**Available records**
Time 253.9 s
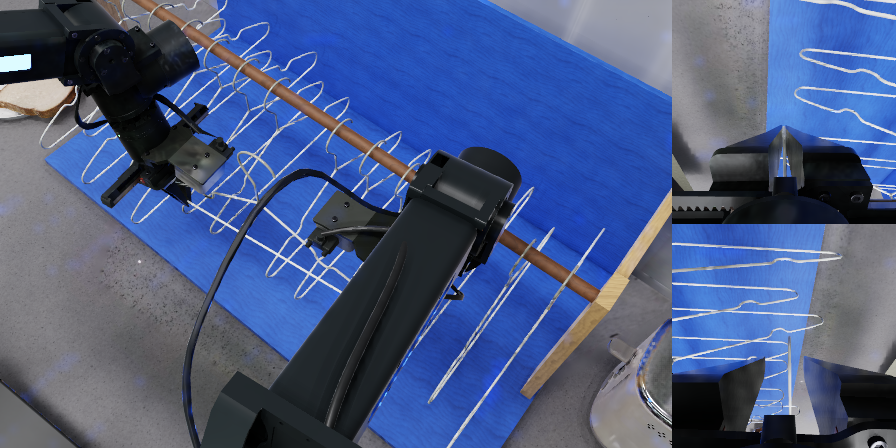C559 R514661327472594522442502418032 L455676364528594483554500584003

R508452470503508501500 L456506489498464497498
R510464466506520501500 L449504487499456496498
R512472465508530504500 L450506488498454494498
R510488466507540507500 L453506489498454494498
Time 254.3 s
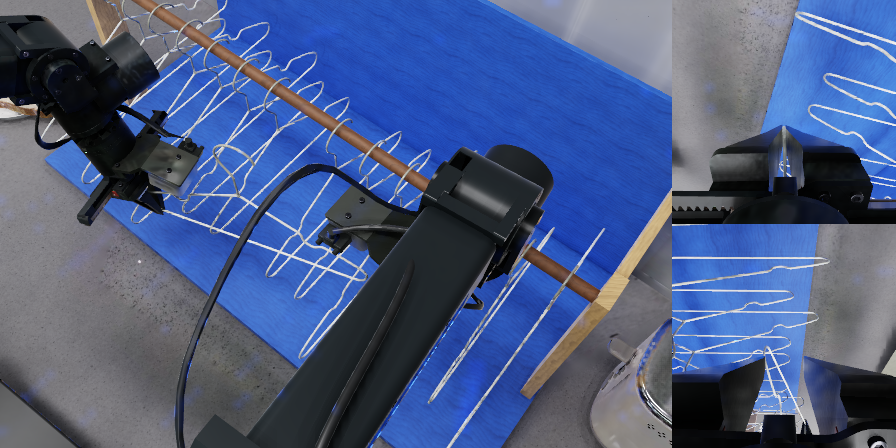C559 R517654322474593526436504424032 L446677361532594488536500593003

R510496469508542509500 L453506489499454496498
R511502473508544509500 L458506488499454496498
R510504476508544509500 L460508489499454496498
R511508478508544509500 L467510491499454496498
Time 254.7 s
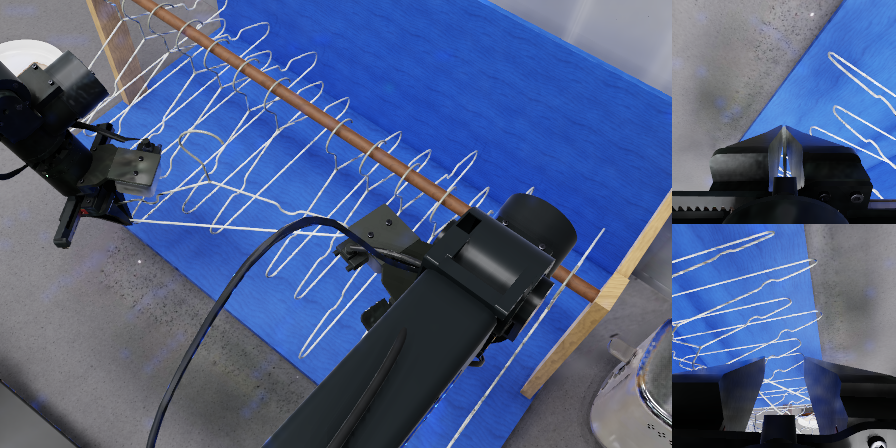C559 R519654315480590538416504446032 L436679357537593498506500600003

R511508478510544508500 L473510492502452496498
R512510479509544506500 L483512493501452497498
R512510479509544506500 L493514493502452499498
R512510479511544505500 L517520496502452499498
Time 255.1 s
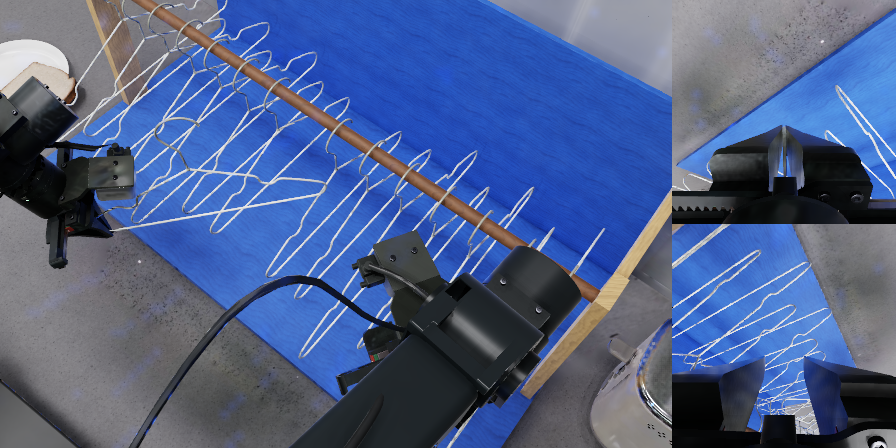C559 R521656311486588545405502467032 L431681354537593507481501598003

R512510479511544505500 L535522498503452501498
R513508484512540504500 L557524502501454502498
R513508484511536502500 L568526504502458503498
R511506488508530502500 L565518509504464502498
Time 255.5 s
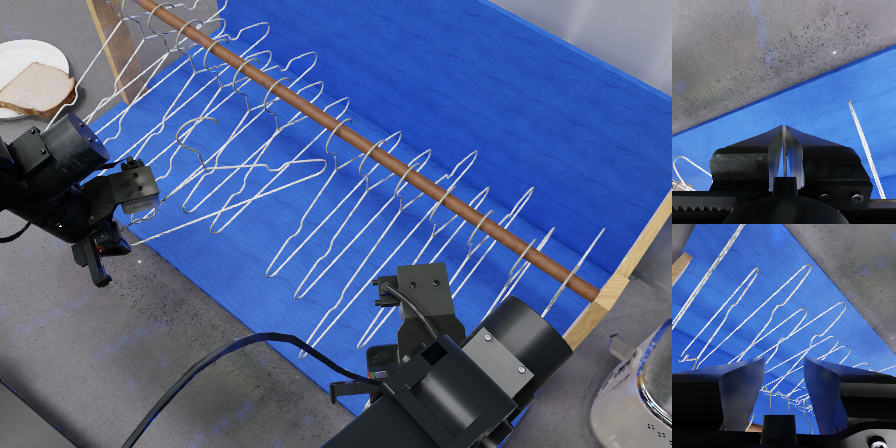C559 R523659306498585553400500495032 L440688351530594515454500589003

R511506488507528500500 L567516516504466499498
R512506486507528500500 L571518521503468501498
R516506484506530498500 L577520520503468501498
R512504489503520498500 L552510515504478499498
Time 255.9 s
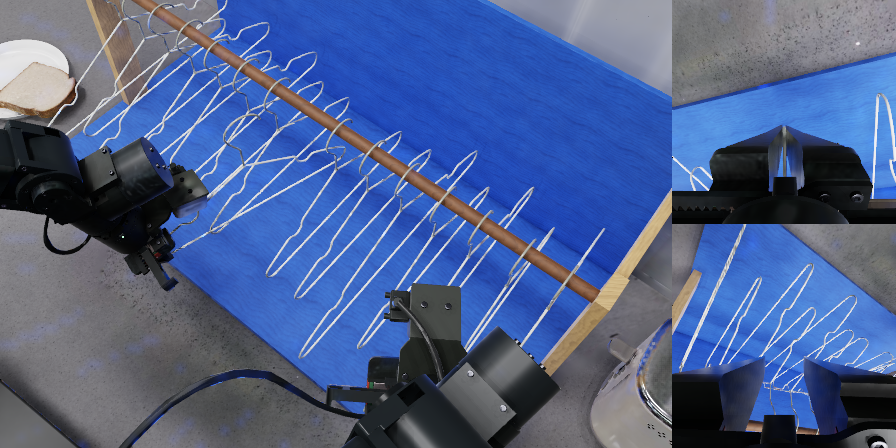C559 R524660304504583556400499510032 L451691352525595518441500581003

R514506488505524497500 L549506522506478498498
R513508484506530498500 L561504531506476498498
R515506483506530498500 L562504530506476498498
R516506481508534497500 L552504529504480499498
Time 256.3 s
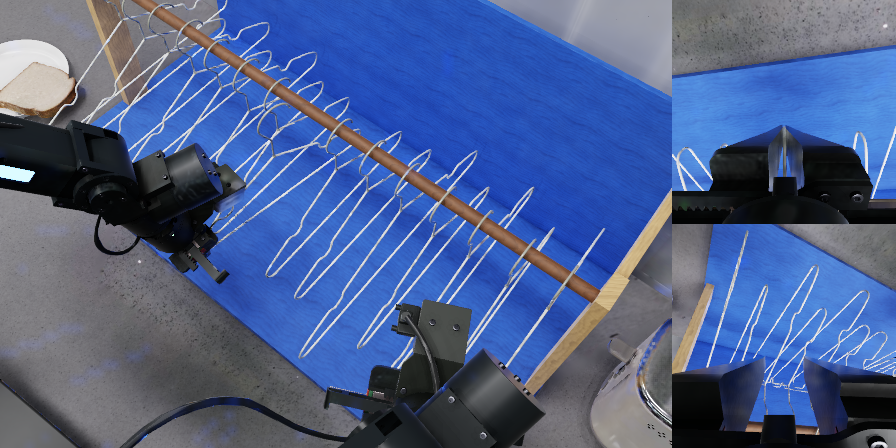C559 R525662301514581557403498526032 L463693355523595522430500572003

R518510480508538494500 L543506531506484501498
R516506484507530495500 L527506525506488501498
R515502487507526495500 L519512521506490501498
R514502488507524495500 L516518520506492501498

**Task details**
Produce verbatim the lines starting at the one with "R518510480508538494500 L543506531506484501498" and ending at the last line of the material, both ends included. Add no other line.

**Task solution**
R518510480508538494500 L543506531506484501498
R516506484507530495500 L527506525506488501498
R515502487507526495500 L519512521506490501498
R514502488507524495500 L516518520506492501498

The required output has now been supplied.